If you are a New Relic user, you’re likely using New Relic to monitor your environment, detect problems, and troubleshoot them when they occur. But let’s consider exactly what that entails and describe a way to make this entire process much quicker.

Imagine that the dashboards used to monitor your application suddenly show a “blip”. CPU and memory usage just fell off a cliff, as did network throughput. Resource utilization was comfortably healthy and throughput didn’t show any sudden spikes prior to the problem.

The Typical Manual Troubleshooting Process

A bunch of alerts did go off, and New Relic’s AI features bucketed them all together, so all the problems seem related to one issue. But it doesn’t tell you what caused the issue.

In summary, your Golden Signals are showing latency is up, but traffic, saturation and errors didn’t show abnormal spikes, so there aren’t any obvious root cause indicators.

It’s been said that when dealing with software problems, you use:

  1. Metrics to know “when” something is wrong
  2. Traces to narrow down “where” the problem lies
  3. Logs to figure out “what” is wrong

Clearly, New Relic did its job with #1. It also helped with #2, although in this case, the problem was so pervasive that it didn’t narrow the problem down to a particular service.

So, you reluctantly start looking at the logs. Error count didn’t show any big jump, so you’ll have to do this the hard way – you open your log viewer, zoom in on the time and environment where the problem occurred, and start looking around for errors or other unusual events that explain what happened.

You see a cluster of errors around the time of the blip, but they’re just the symptoms – complaining about failed transactions and timeouts. So, you spend an hour working backward from there – and you finally spot a smoking gun – a benign-looking event that changed network settings. Sure enough – someone inadvertently “broke” the network. You keep checking to make sure there aren’t other unexpected events and finally conclude this was the root cause. Total time taken: 1.5 hours. You close the incident with your notes.

There is a better way

Imagine software that could self-train on the normal event patterns of your environment, and spot the same clusters of rare errors or warnings that a skilled engineer would. And, crucially, could also spot the outlier event(s) that actually triggered the whole problem, much faster than human eyes could. And what if all of this showed up automatically in your New Relic dashboard, lined up right below those unexplained blips?

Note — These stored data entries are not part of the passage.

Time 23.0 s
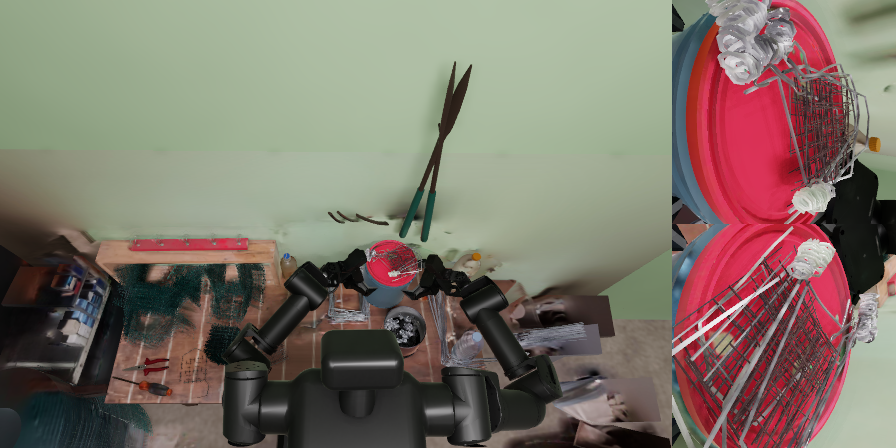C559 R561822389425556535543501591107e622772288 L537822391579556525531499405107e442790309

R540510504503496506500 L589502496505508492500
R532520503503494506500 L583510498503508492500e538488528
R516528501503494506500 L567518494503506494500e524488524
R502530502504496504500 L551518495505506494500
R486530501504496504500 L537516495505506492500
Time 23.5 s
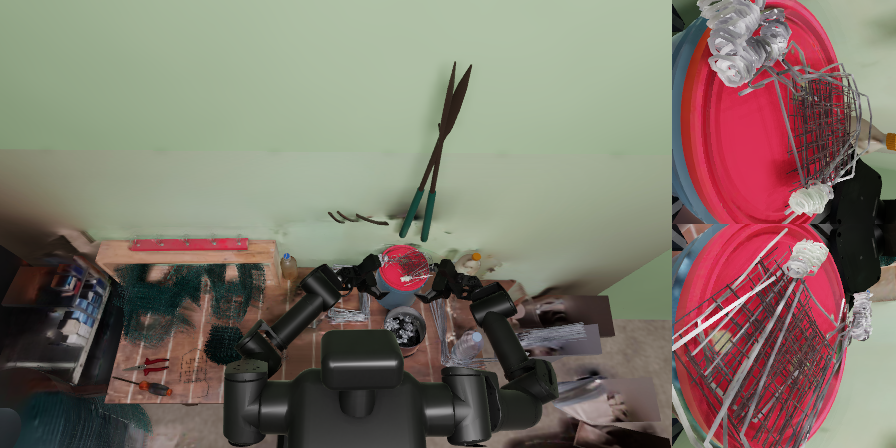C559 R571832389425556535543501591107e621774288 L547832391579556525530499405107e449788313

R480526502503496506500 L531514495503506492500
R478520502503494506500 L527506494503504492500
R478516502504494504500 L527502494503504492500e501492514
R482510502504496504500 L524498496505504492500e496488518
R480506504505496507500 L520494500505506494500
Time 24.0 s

You’re probably skeptical. But what if it were accurate in picking up the events described above? And concise – just a handful of events, plus auto-generated natural language summaries (as opposed to searching millions of events, or even scrolling through hundreds of “anomalies” as some other machine learning approaches require you to)? This is what Root Cause as a Service offers you, and it has been validated to achieve over 95% accuracy.